III- Hukuksal Değerlendirme:
Sanık hakkında kurulan mahkûmiyet hükmünün hukuki bir sonuç doğurmamasını ifade eden ve doğurduğu sonuçlar itibariyle karma bir özelliğe sahip bulunan hükmün açıklanmasının geri bırakılması kurumu, denetim süresi içinde kasten yeni bir suçun işlenmemesi ve yükümlülüklere uygun davranılması halinde, geri bırakılan hükmün ortadan kaldırılarak kamu davasının 5271 sayılı CMK'nun 223. maddesi uyarınca düşürülmesi sonucu doğurduğundan, bu niteliğiyle sanık ile devlet arasındaki cezai nitelikteki ilişkiyi sona erdiren düşme nedenlerinden birisini oluşturmaktadır.
Hükmün açıklanmasının geri bırakılması, hukukumuzda ilk kez çocuklar hakkında 5395 sayılı Çocuk Koruma Kanununun 23. maddesi ile kabul edilmiş, 19.12.2006 tarihinde yürürlüğe giren 5560 sayılı Kanunun 23. maddesiyle 5271 sayılı Kanunun 231. maddesine eklenen 5 ila 14. fıkrayla büyükler için de uygulamaya konulmuş, aynı kanunun 40. maddesi ile 5395 sayılı Kanunun 23. maddesi değiştirilmek suretiyle, denetim süresindeki farklılıklar hariç tutulmak kaydıyla çocuk suçlular ile yetişkin suçlular, hükmün açıklanmasının geri bırakılması açısından aynı şartlara tâbi kılınmıştır.

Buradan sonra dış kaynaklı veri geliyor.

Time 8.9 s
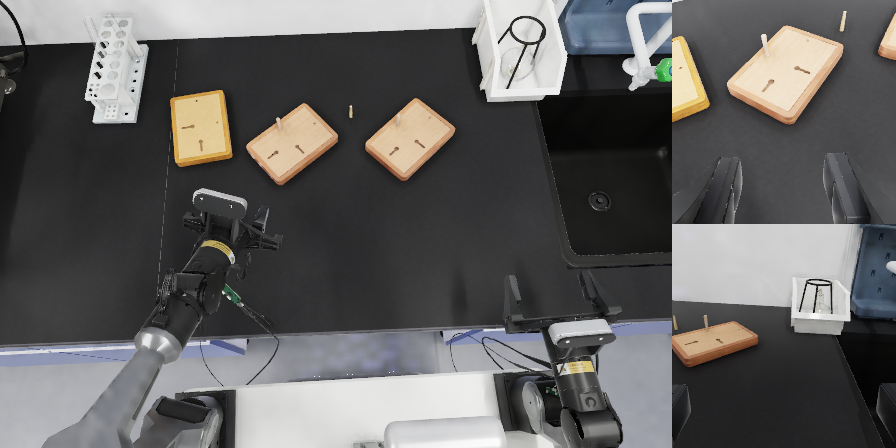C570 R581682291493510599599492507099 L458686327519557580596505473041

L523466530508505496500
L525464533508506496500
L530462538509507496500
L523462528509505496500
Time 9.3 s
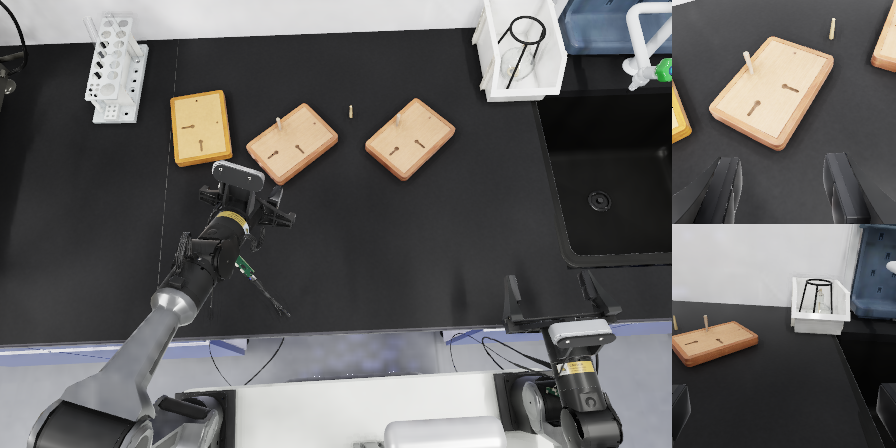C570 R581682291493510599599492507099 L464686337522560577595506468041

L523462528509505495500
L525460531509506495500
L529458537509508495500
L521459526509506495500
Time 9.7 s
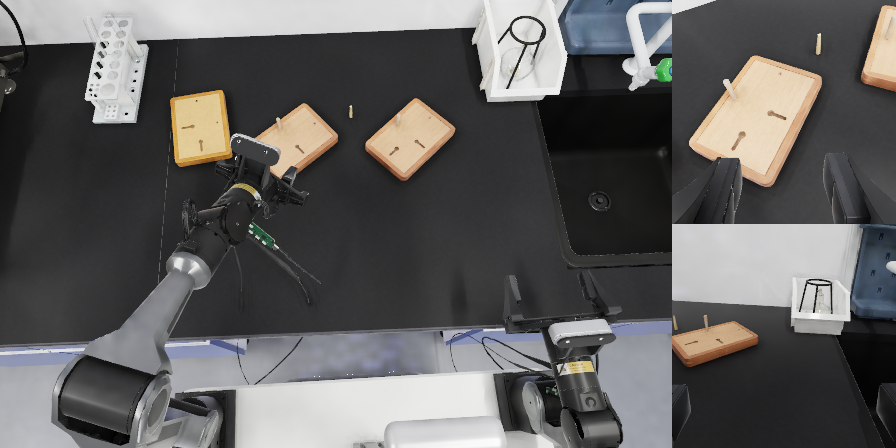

Başlangıçta yalnızca yetişkin sanıklar yönünden ve şikâyete bağlı suçlarla sınırlı olarak hükmolunan, bir yıl veya daha az süreli hapis ya da adli para cezaları için kabul edilen hükmün açıklanmasının geri bırakılması 5728 sayılı Kanunun 562. maddesi ile 5271 sayılı Kanunun 231. maddesinin 5 ve 14. fıkralarında yapılan değişiklikle, Anayasanın 174. maddesinde güvence altına alınan inkılâp kanunlarında yer alan suçlar istisna olmak üzere, iki yıl veya daha az süreli hapis ya da adli para cezalarına ilişkin tüm suçları kapsayacak şekilde düzenlenmiş, maddenin altıncı fıkrasına, 25/07/2010 tarihinde Resmi Gazete'de yayımlanarak yürürlüğe giren 6008 sayılı Kanunun 7. maddesiyle 'sanığın kabul etmemesi hâlinde, hükmün açıklanmasının geri bırakılmasına karar verilmez.' cümlesi eklenmiş, yine maddenin sekizinci fıkrasına birinci cümlesinden sonra gelmek üzere, 28/06/2014 tarihli Resmi Gazete'de yayımlanan 6545 sayılı Kanun'un 72. maddesiyle 'Denetim süresi içinde, kişi hakkında kasıtlı bir suç nedeniyle bir daha hükmün açıklanmasının geri bırakılmasına karar verilemez' cümlesi eklenmiştir.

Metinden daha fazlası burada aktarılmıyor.